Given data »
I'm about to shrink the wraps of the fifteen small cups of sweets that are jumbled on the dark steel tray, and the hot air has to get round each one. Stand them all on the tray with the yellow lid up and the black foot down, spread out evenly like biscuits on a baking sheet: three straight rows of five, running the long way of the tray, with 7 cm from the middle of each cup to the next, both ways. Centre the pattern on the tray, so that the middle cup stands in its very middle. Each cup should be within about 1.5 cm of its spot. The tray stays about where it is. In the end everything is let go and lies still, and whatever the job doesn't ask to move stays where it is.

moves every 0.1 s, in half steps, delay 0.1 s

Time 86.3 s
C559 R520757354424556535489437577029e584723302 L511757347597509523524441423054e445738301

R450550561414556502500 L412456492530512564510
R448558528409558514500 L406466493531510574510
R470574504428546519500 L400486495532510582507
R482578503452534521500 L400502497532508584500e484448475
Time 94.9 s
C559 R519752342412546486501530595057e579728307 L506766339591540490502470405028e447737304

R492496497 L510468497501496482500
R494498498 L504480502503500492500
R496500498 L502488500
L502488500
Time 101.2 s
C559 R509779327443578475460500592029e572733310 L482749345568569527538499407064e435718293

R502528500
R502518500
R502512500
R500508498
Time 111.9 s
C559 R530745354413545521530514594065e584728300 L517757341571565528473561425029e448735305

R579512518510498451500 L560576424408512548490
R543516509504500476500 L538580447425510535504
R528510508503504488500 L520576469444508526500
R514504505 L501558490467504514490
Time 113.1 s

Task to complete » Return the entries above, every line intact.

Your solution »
I'm about to shrink the wraps of the fifteen small cups of sweets that are jumbled on the dark steel tray, and the hot air has to get round each one. Stand them all on the tray with the yellow lid up and the black foot down, spread out evenly like biscuits on a baking sheet: three straight rows of five, running the long way of the tray, with 7 cm from the middle of each cup to the next, both ways. Centre the pattern on the tray, so that the middle cup stands in its very middle. Each cup should be within about 1.5 cm of its spot. The tray stays about where it is. In the end everything is let go and lies still, and whatever the job doesn't ask to move stays where it is.

moves every 0.1 s, in half steps, delay 0.1 s

Time 86.3 s
C559 R520757354424556535489437577029e584723302 L511757347597509523524441423054e445738301

R450550561414556502500 L412456492530512564510
R448558528409558514500 L406466493531510574510
R470574504428546519500 L400486495532510582507
R482578503452534521500 L400502497532508584500e484448475
Time 94.9 s
C559 R519752342412546486501530595057e579728307 L506766339591540490502470405028e447737304

R492496497 L510468497501496482500
R494498498 L504480502503500492500
R496500498 L502488500
L502488500
Time 101.2 s
C559 R509779327443578475460500592029e572733310 L482749345568569527538499407064e435718293

R502528500
R502518500
R502512500
R500508498
Time 111.9 s
C559 R530745354413545521530514594065e584728300 L517757341571565528473561425029e448735305

R579512518510498451500 L560576424408512548490
R543516509504500476500 L538580447425510535504
R528510508503504488500 L520576469444508526500
R514504505 L501558490467504514490
Time 113.1 s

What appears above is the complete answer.